As a young professional in my career, I oversaw teen programs at a public library. My first Friday on the job, I opened up a meeting room and pulled in some bean bag chairs. I set up a little table with a book display, and I sat there and waited for the wave of laughing teenagers to crash in. I could hear them cramming into the elevator, jumping down the last half-flight of stairs, and the volume of their conversations occasionally diminished by a nearby “Shh.” A few poked their heads into the room (What’s this light doing on?) though most of the herd passed by. I didn’t understand why they were not immediately ensnared by my book display.

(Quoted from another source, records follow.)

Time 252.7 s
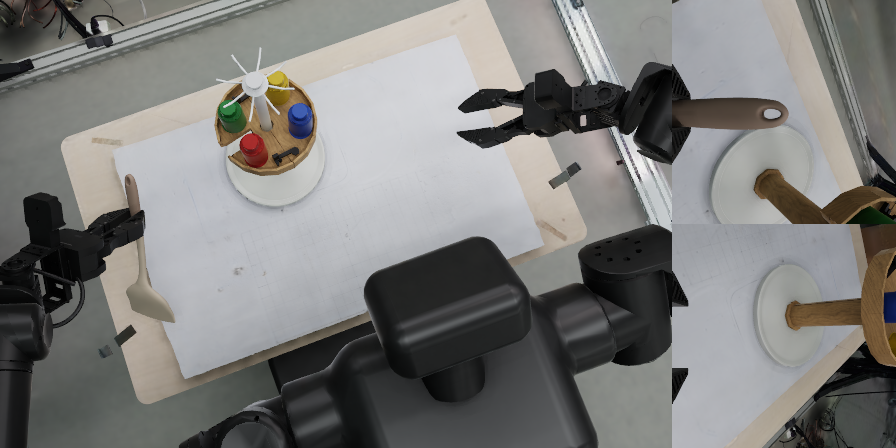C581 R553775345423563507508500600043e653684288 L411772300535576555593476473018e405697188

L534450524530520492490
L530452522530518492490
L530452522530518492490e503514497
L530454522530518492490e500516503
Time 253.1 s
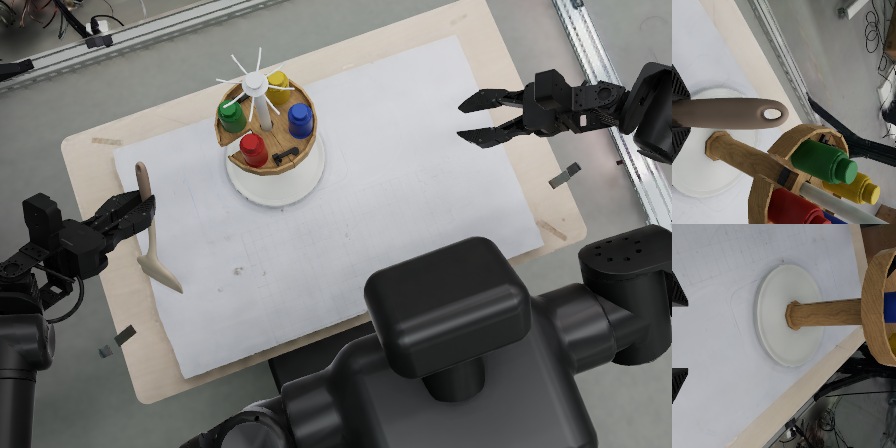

That’s because these kids weren’t coming to the library to read, or even study. My job wasn’t to get them to read. My job was to make sure they weren’t making out. After getting to know them over time, I soon realized what was really going on. Instead of trying to anticipate what they wanted, I just asked them. They were in the library because they were kicked out of everywhere else in town. They just wanted a warm place to hang out with friends. I couldn’t presume what they wanted based on what I’d been taught. I had to learn for myself. I had to talk to them.
It may seem like that’s a no-brainer, but it wasn’t something I learned in library school, it was being a part of a Collective Impact Initiative. Our group’s ranks represented members across all Town departments, coming together to better serve our community, and one of the simplest lessons I learned was: If it impacts the youth, involve the youth.
In collaboration with the Town of Suffield’s Youth Services Department, we’ve formed an Intergenerational Book Club to help advance important discussions across our community. Our youth have a stake in what lies ahead for the future of our country. Help them register to vote. Try to embrace the difficult conversation topics rather than endure them.